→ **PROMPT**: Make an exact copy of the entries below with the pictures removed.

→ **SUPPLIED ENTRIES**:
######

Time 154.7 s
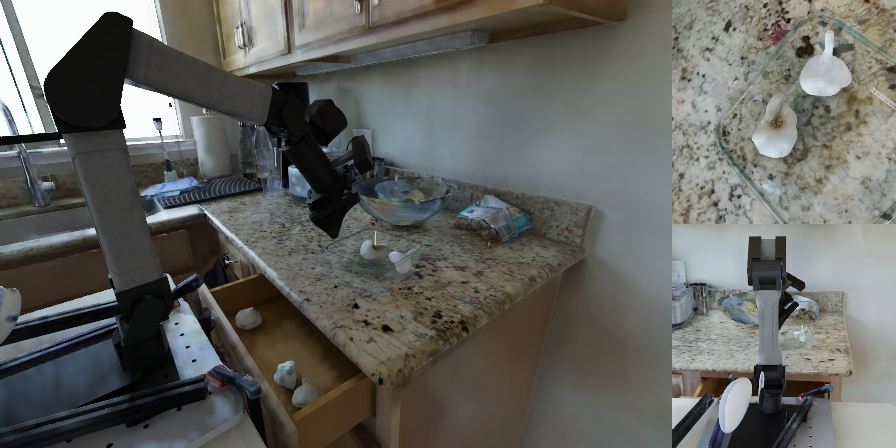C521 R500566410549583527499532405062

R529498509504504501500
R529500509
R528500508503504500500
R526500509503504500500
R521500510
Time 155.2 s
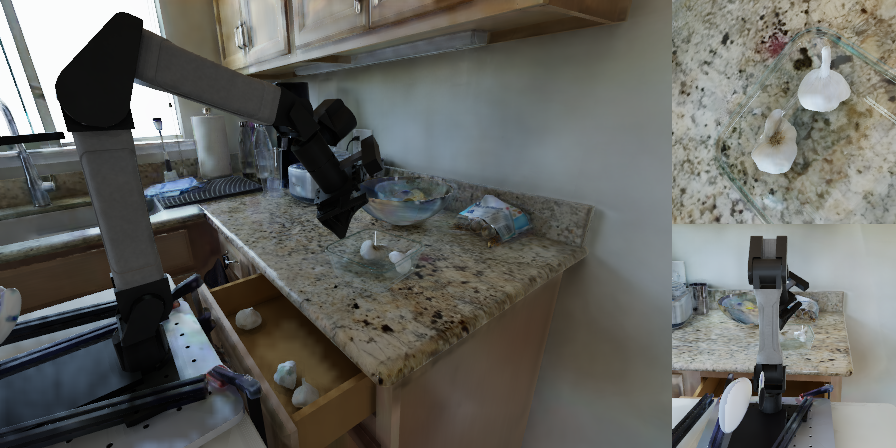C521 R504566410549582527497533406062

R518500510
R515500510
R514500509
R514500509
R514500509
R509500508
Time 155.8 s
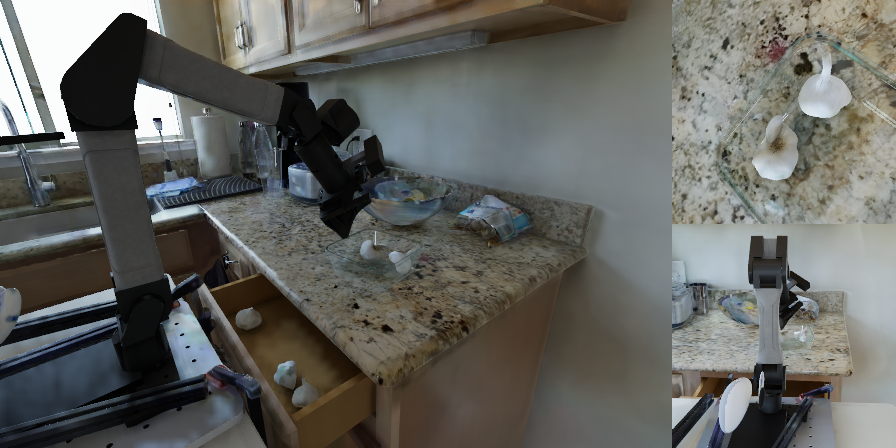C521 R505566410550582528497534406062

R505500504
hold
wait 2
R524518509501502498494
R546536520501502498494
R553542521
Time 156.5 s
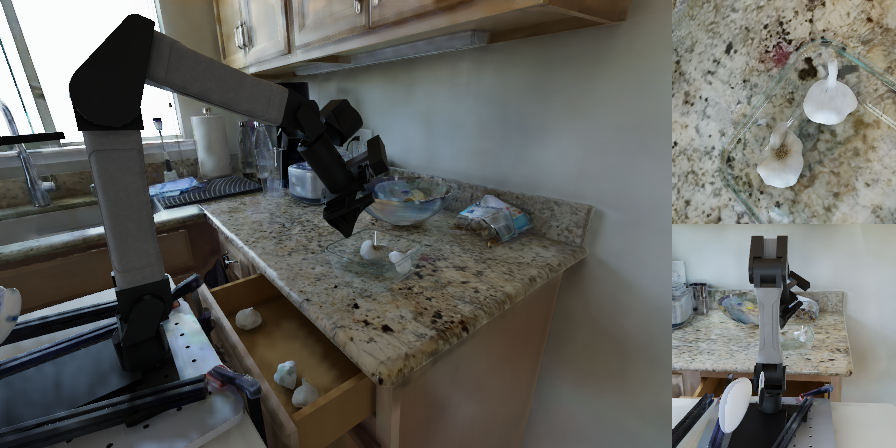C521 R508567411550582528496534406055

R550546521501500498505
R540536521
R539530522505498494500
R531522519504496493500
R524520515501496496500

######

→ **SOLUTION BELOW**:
Time 154.7 s
C521 R500566410549583527499532405062

R529498509504504501500
R529500509
R528500508503504500500
R526500509503504500500
R521500510
Time 155.2 s
C521 R504566410549582527497533406062

R518500510
R515500510
R514500509
R514500509
R514500509
R509500508
Time 155.8 s
C521 R505566410550582528497534406062

R505500504
hold
wait 2
R524518509501502498494
R546536520501502498494
R553542521
Time 156.5 s
C521 R508567411550582528496534406055

R550546521501500498505
R540536521
R539530522505498494500
R531522519504496493500
R524520515501496496500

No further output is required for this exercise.